Netanyahu, the night before [Aug. 2], announced on Israeli television an ostensible pullback of troops in certain areas; in an understated version of the no-compromise position, he declared, “We promised to return the quiet to Israel’s citizens, and we will continue to act until that aim is achieved. We will take as much time as necessary, and will EXERT AS MUCH FORCE AS NEEDED.” (my caps.) There will be no negotiated settlement. The damage will be done, Israel maintaining its right to flex its muscle power at will, as in the now-current phrase, “cutting the grass,” to signify periodic offensive operations in the Territories to keep Palestinians underfoot and locked into permanent subjugation. Meanwhile, children die, whether by bombs, inadequate nourishment, or loneliness, their parents taken from them in a world that doesn’t care.

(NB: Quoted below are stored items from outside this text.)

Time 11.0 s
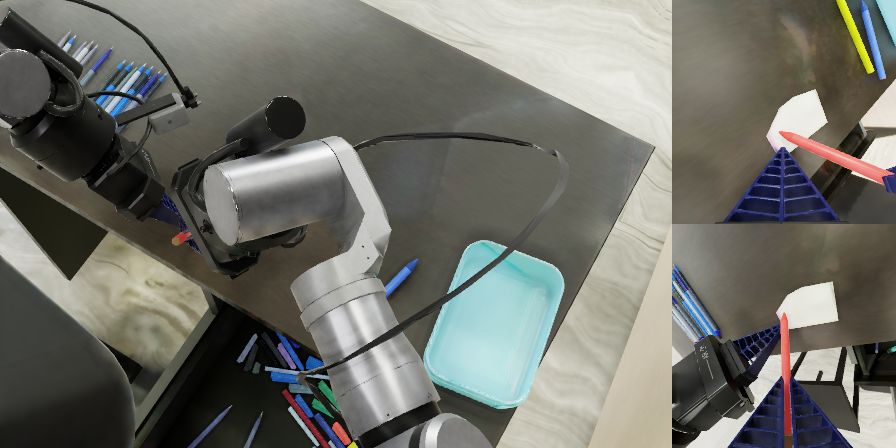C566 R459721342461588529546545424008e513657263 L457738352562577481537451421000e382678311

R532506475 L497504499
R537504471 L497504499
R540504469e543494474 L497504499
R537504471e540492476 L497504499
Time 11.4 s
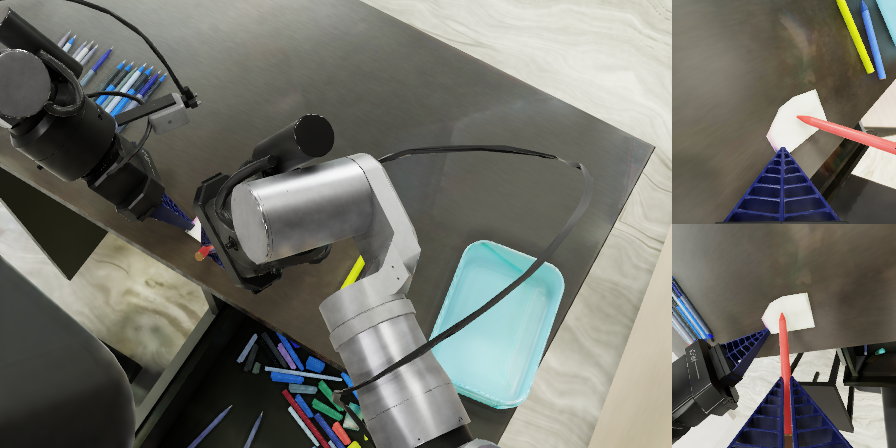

My New York Times Comment to Steven Erlanger and Jodi Rudoren’s article, “Gaza Operation to Last as Long as Needed,” (Aug. 2), which began the recent round of reports on Gaza, follows—except that it will no longer be found in the Comments section, having been deleted presumably because a reader found it objectionable (I entered a complaint to the Public Editor):

“[We] will exert as much force as needed.” This, despite leaving Gaza already a wasteland of rubble, having also attacked hospitals, power plants, UN shelter/schools, mosques–scenes reminiscent of World War 2 and possibly worse. Yet world Jewry applauds the war crimes of Israel, unable to see how much Israeli war lust defames, sullies, makes a mockery of Judaism itself, which over the last 150 years has been in the vanguard of human rights.

The real “self-hating” Jew is the Israeli, who blindly and bluntly tears apart the sublime ethics of Jewish philosophy. Israel hides behind Judaism to commit war crimes. It doesn’t get uglier than that. The Gaza invasion is GENOCIDE.